After coming to the Journal as a summer intern in 2005, Mr. Rago stood out for his thoughtful reporting and flair for prose. “I immediately hired him,” Mr. Gigot said. “He was just too good not to hire.”

Mr. Rago rose from an assistant editor on the op-ed page to editorial writer to a member of the editorial board. Friends and colleagues say he was modest and serious, but with a sardonic sense of humor that made him a pleasure to be around.

“He was the kind of person you liked to have a beer with—I know that’s a cliché, but it’s actually true,” Mr. Gigot said.

Along with health care, Mr. Rago’s topics ranged from energy regulation to antitrust issues to the debate between privacy and national security. He was the Journal’s main editorial writer during the 2016 presidential campaign and did interviews with many of the candidates as well as filed colorful opinion pieces from the campaign trail.

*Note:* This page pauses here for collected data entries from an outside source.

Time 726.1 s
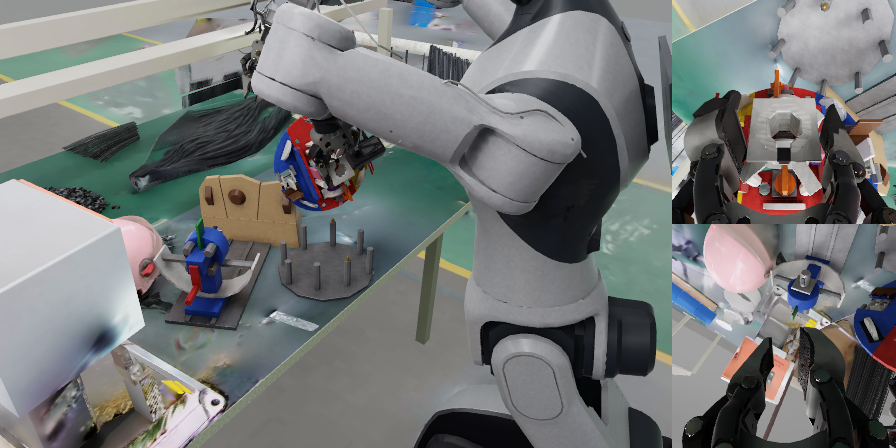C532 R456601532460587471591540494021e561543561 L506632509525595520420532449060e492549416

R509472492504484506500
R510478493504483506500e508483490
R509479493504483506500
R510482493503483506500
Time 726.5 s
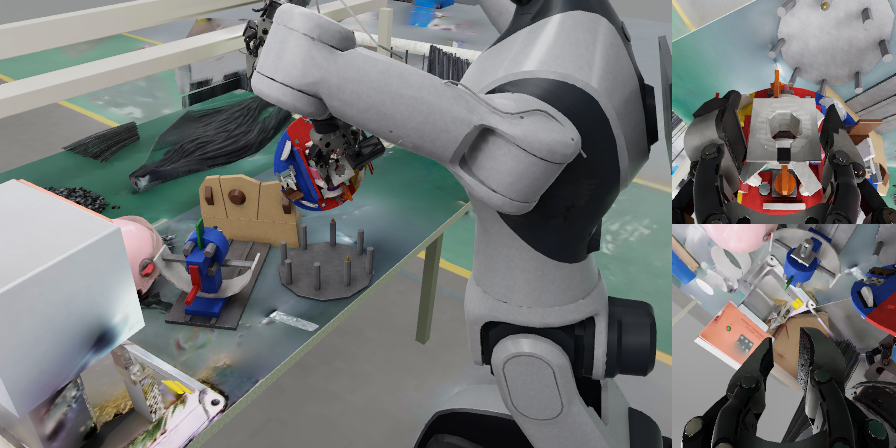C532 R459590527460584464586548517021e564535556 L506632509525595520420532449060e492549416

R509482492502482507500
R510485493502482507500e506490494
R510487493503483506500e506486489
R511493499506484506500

A native of Falmouth, Mass., Mr. Rago graduated with a degree in history from Dartmouth College in 2005. While there, he was a member of the Phi Delta Alpha fraternity and wrote for the Dartmouth Review, an independent conservative student newspaper. He served on the paper’s board of directors at the time of his death.

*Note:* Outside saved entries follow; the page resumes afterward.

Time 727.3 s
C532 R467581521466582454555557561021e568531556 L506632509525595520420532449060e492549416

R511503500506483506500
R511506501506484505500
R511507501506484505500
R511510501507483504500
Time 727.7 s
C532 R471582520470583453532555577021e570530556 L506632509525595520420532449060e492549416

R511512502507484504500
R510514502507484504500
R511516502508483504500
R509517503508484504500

He remained active with the campus and in a 2011 videotaped interview there said he tried to stay in touch with students from all over the country and offer his advice.

“Journalism is a hard field to get into, and I caught a break and try to help other people,” he said.

In an interview, Peter Robinson [‘79], a former speechwriter to President Ronald Reagan and a fellow at the Hoover Institution at Stanford University, said that attitude was typical of Mr. Rago, a longtime friend and 2010 media fellow at Hoover.

“Joe was an intellectual fighter but there was also just a wonderful sweetness about him,” he said.

He praised Mr. Rago’s rigorous approach to opinion writing, saying Mr. Rago always presented the information readers needed to have to assess his conclusions.

“That’s very rare,” Mr. Robinson said. “Joe was never just mouthing off. He was doing the hard work of real journalism.”

The Journal has also published a compendium of Joe’s finest writing.

When Joe won his Pulitzer, I noted:

On occasion I will read an article and find myself pausing to observe that the quality of its writing is exceptional. I automatically look to the byline to see the author’s name. This was often the case in years past when Joe Rago ‘05 was Editor-in-Chief of the Dartmouth Review.

Addendum: A former news managing editor for the D writes in:

Big loss for the College, Phi Delt, and the Journal. Joe had a knack for distilling his arguments in a clear and compelling way, and was an inspiration for many campus journalists — myself included. Not to mention, the members of his class at Phi Delt singlehandedly saved their house from de-recognition and brought it back to its status as a campus institution.